Storage Engineer
TensorWave
Location
Las Vegas, Nevada
Employment Type
Full time
Location Type
On-site
Department
Engineering
Our mission at TensorWave Cloud is to build seamless, secure, reliable, and resilient AI infrastructure at scale, eliminating barriers and challenging the status quo to empower builders and support AI innovation.
About the role
We are looking for a Storage Engineer with deep expertise in NFS-based storage and modern high-performance file systems, specifically VAST Data and WEKA. This role exists to ensure our shared storage platforms are fast, reliable, scalable, and boring — even under extreme load.
You will own the design, operation, and performance of our file storage layer, supporting workloads that depend on low latency, high throughput, and predictable behavior. This is a hands-on role for someone who understands storage at the protocol and system level, not just from a dashboard.
If you think in terms of NFS semantics, metadata performance, failure domains, and throughput per node, this role is for you.
Responsibilities
Design, deploy, and operate NFS-based storage systems for production workloads
Own and operate VAST Data and WEKA clusters in production environments
Architect storage for high-throughput, low-latency shared file access
Tune and optimize NFS performance (mount options, client behavior, server-side tuning)
Manage capacity planning, scaling, and rebalancing for VAST and WEKA systems
Diagnose and resolve storage performance issues (latency spikes, metadata bottlenecks, throughput drops)

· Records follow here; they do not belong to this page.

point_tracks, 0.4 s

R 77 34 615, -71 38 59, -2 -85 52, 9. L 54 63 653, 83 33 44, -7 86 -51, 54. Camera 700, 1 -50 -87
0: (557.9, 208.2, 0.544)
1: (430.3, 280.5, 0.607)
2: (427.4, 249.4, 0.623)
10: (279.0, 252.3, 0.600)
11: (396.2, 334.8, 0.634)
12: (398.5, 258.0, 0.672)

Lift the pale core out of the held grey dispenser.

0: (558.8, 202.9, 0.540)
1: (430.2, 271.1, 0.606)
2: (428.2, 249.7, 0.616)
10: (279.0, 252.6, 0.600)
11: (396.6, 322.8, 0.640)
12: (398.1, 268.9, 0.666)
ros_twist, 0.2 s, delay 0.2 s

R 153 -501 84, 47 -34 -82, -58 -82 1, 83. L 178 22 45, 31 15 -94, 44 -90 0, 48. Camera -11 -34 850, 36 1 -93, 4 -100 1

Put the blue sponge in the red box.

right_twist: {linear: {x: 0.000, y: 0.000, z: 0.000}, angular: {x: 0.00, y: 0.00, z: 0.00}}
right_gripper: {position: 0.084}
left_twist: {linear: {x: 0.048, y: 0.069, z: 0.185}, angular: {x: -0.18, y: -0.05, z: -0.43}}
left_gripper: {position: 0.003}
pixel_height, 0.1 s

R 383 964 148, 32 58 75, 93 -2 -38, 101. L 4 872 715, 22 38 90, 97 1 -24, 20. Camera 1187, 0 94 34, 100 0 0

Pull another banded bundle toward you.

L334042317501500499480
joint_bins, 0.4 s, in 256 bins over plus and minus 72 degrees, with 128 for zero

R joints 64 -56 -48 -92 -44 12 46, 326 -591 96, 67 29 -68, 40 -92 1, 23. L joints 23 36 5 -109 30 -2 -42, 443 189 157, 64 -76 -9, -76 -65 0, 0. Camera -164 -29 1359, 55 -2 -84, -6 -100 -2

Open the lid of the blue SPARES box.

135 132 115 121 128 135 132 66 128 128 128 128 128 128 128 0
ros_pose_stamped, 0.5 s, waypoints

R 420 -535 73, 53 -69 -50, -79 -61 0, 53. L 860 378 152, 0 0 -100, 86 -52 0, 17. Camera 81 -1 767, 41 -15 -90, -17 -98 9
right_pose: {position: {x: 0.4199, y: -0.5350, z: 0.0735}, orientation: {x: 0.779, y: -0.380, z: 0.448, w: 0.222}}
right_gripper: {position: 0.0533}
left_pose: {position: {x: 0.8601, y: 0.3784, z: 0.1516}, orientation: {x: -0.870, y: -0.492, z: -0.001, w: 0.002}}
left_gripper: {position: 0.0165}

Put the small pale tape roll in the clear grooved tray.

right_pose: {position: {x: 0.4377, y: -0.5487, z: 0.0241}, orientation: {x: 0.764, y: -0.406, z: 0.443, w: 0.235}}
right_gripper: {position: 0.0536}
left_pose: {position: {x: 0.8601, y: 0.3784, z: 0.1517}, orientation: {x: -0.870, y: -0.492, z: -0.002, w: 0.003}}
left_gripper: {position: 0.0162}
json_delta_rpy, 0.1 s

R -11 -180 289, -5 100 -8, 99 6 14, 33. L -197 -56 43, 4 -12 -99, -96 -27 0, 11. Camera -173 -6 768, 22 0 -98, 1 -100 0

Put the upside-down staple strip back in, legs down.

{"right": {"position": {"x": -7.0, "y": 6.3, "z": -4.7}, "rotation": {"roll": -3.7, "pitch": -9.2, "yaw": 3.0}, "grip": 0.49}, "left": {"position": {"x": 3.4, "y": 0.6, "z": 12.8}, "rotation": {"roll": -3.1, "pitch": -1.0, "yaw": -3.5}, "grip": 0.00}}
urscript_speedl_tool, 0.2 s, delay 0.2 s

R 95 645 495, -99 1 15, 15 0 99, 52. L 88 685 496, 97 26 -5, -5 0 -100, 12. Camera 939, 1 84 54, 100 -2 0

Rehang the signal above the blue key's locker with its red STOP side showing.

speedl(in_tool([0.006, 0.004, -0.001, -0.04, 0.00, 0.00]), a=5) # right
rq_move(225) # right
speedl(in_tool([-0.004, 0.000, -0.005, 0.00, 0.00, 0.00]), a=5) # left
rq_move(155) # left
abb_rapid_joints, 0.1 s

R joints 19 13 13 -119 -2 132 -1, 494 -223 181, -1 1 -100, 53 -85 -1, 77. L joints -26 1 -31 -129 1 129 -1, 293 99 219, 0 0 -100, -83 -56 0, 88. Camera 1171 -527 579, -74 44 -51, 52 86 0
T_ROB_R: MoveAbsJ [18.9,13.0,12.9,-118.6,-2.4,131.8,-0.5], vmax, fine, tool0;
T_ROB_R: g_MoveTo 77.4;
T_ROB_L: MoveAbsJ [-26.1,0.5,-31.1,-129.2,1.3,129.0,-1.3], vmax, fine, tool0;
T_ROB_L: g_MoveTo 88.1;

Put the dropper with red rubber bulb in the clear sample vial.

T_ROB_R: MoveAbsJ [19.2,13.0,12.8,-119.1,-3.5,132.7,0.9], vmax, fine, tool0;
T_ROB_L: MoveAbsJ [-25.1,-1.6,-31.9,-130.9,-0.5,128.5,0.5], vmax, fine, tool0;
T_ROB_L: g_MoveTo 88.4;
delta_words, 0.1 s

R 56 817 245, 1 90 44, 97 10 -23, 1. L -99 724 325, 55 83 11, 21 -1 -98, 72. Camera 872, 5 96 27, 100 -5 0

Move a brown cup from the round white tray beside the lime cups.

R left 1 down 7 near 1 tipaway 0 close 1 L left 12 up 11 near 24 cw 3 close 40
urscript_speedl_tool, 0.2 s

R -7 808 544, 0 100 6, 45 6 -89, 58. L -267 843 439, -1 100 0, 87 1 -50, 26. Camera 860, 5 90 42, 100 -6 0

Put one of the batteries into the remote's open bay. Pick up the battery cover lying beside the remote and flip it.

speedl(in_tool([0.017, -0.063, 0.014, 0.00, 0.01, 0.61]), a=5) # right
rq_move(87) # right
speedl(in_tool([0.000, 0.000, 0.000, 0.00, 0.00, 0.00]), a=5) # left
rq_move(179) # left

Design and test failure and recovery scenarios (node failures, network issues, disk loss)
Lead upgrades, expansions, and maintenance with minimal or zero downtime
Partner with infrastructure and application teams to ensure workloads are well-matched to storage behavior
Document operational runbooks and establish best practices for shared file storage
You Are Obsessed With:
NFS that behaves predictably under load
Consistent latency and throughput at scale
Understanding exactly how storage fails — before it does
File systems that scale without becoming fragile
Making shared storage invisible to users because it just works
Required Experience
Strong hands-on experience with NFS in production environments
Direct experience operating VAST Data and/or WEKA systems
Deep understanding of distributed file systems and shared storage architectures
Strong knowledge of storage performance fundamentals (latency, throughput, metadata operations)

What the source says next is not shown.